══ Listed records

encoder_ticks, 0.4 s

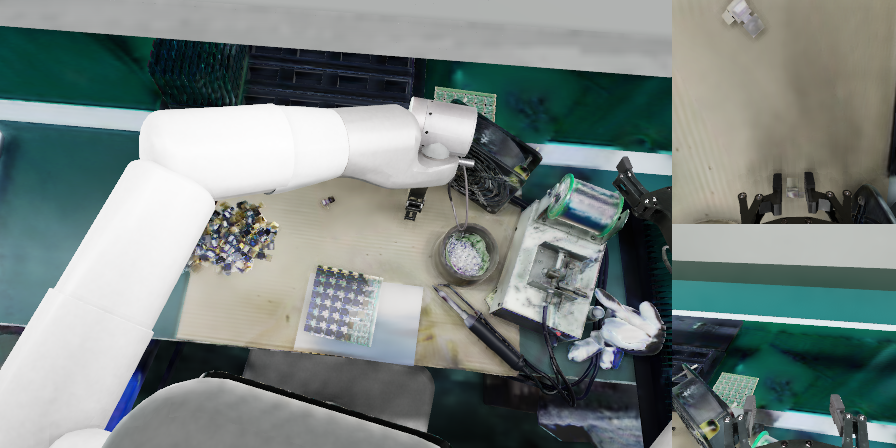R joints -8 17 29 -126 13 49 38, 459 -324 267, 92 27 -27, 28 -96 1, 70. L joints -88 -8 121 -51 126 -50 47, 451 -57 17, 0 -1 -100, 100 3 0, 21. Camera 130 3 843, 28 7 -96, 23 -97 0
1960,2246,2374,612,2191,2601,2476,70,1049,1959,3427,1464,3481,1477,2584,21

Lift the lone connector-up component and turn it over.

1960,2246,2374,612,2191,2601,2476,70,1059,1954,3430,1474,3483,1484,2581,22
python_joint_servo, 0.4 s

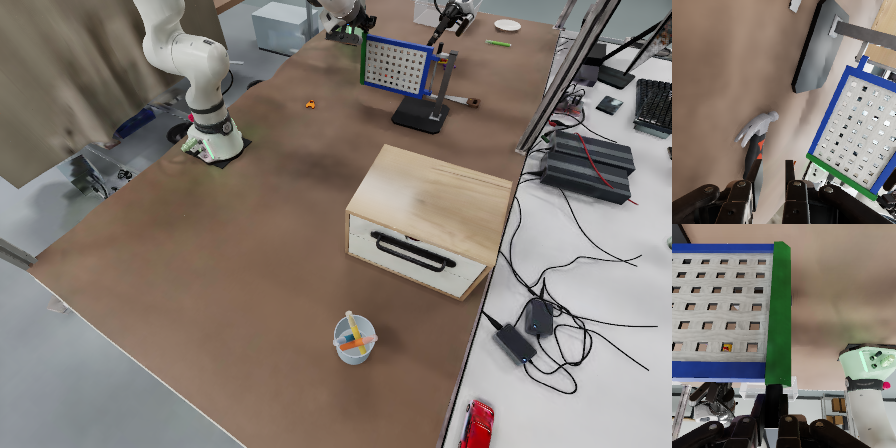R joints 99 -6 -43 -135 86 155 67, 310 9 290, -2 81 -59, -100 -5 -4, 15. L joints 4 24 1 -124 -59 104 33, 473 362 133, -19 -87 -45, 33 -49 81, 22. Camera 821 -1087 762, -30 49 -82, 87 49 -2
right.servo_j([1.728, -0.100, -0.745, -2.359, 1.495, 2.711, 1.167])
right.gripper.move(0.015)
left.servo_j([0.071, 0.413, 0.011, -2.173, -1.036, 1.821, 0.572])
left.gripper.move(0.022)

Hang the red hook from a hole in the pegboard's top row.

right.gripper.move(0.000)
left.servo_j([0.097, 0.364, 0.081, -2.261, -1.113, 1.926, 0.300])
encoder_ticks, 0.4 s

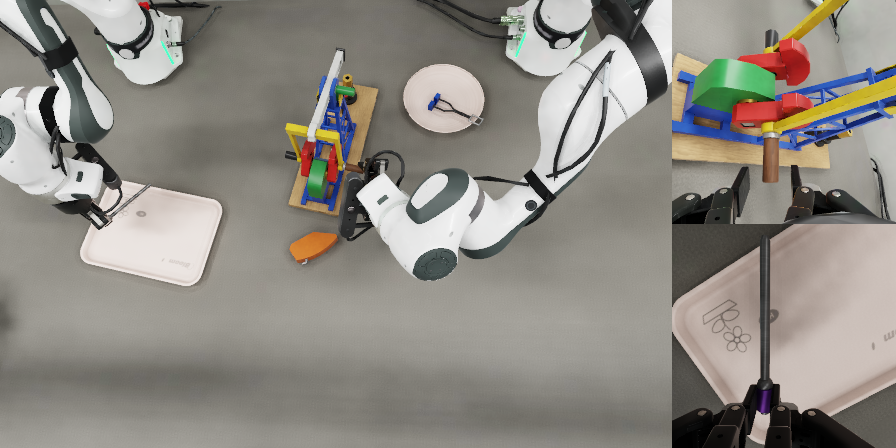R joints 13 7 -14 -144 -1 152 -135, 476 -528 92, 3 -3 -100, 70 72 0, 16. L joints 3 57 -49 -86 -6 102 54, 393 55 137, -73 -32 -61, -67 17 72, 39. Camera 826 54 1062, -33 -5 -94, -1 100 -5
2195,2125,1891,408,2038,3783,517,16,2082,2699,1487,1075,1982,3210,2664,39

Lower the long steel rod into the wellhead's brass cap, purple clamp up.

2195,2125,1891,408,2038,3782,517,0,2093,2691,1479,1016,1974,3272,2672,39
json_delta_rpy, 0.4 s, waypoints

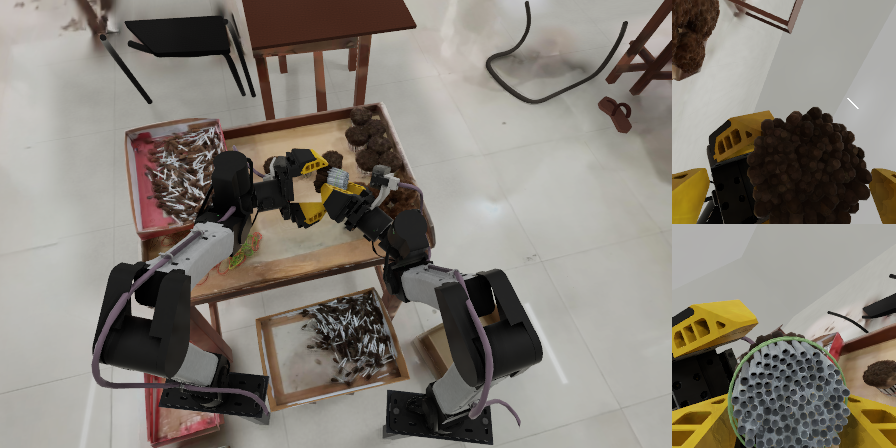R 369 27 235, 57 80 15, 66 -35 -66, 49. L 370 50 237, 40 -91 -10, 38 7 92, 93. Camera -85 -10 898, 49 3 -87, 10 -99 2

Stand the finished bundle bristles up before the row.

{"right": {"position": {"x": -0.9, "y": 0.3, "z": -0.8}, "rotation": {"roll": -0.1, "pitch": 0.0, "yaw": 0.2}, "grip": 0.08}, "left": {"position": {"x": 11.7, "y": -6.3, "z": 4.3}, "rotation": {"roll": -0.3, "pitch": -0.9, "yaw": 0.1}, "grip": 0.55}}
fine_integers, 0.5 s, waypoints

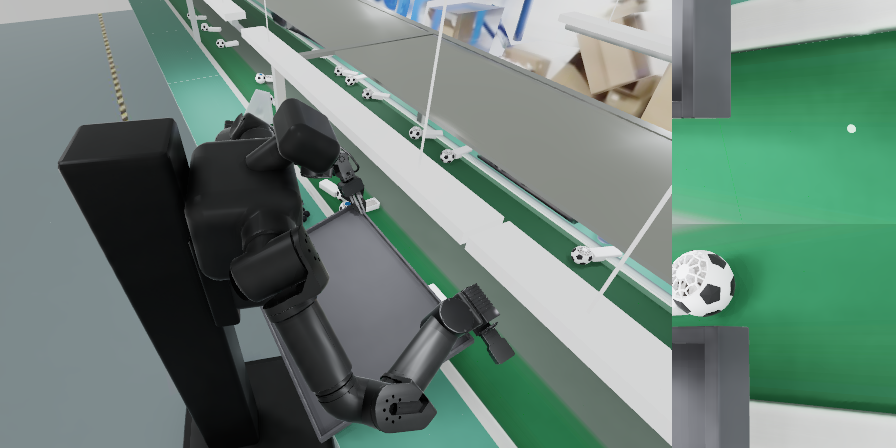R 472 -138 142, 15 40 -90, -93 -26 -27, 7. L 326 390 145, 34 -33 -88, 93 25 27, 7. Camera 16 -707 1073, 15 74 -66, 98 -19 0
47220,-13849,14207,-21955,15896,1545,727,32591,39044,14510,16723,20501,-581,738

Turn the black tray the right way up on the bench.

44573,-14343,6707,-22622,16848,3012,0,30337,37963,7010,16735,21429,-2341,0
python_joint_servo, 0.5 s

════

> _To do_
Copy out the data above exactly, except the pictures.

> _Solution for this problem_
encoder_ticks, 0.4 s

R joints -8 17 29 -126 13 49 38, 459 -324 267, 92 27 -27, 28 -96 1, 70. L joints -88 -8 121 -51 126 -50 47, 451 -57 17, 0 -1 -100, 100 3 0, 21. Camera 130 3 843, 28 7 -96, 23 -97 0
1960,2246,2374,612,2191,2601,2476,70,1049,1959,3427,1464,3481,1477,2584,21

Lift the lone connector-up component and turn it over.

1960,2246,2374,612,2191,2601,2476,70,1059,1954,3430,1474,3483,1484,2581,22
python_joint_servo, 0.4 s

R joints 99 -6 -43 -135 86 155 67, 310 9 290, -2 81 -59, -100 -5 -4, 15. L joints 4 24 1 -124 -59 104 33, 473 362 133, -19 -87 -45, 33 -49 81, 22. Camera 821 -1087 762, -30 49 -82, 87 49 -2
right.servo_j([1.728, -0.100, -0.745, -2.359, 1.495, 2.711, 1.167])
right.gripper.move(0.015)
left.servo_j([0.071, 0.413, 0.011, -2.173, -1.036, 1.821, 0.572])
left.gripper.move(0.022)

Hang the red hook from a hole in the pegboard's top row.

right.gripper.move(0.000)
left.servo_j([0.097, 0.364, 0.081, -2.261, -1.113, 1.926, 0.300])
encoder_ticks, 0.4 s

R joints 13 7 -14 -144 -1 152 -135, 476 -528 92, 3 -3 -100, 70 72 0, 16. L joints 3 57 -49 -86 -6 102 54, 393 55 137, -73 -32 -61, -67 17 72, 39. Camera 826 54 1062, -33 -5 -94, -1 100 -5
2195,2125,1891,408,2038,3783,517,16,2082,2699,1487,1075,1982,3210,2664,39

Lower the long steel rod into the wellhead's brass cap, purple clamp up.

2195,2125,1891,408,2038,3782,517,0,2093,2691,1479,1016,1974,3272,2672,39
json_delta_rpy, 0.4 s, waypoints

R 369 27 235, 57 80 15, 66 -35 -66, 49. L 370 50 237, 40 -91 -10, 38 7 92, 93. Camera -85 -10 898, 49 3 -87, 10 -99 2

Stand the finished bundle bristles up before the row.

{"right": {"position": {"x": -0.9, "y": 0.3, "z": -0.8}, "rotation": {"roll": -0.1, "pitch": 0.0, "yaw": 0.2}, "grip": 0.08}, "left": {"position": {"x": 11.7, "y": -6.3, "z": 4.3}, "rotation": {"roll": -0.3, "pitch": -0.9, "yaw": 0.1}, "grip": 0.55}}
fine_integers, 0.5 s, waypoints

R 472 -138 142, 15 40 -90, -93 -26 -27, 7. L 326 390 145, 34 -33 -88, 93 25 27, 7. Camera 16 -707 1073, 15 74 -66, 98 -19 0
47220,-13849,14207,-21955,15896,1545,727,32591,39044,14510,16723,20501,-581,738

Turn the black tray the right way up on the bench.

44573,-14343,6707,-22622,16848,3012,0,30337,37963,7010,16735,21429,-2341,0
python_joint_servo, 0.5 s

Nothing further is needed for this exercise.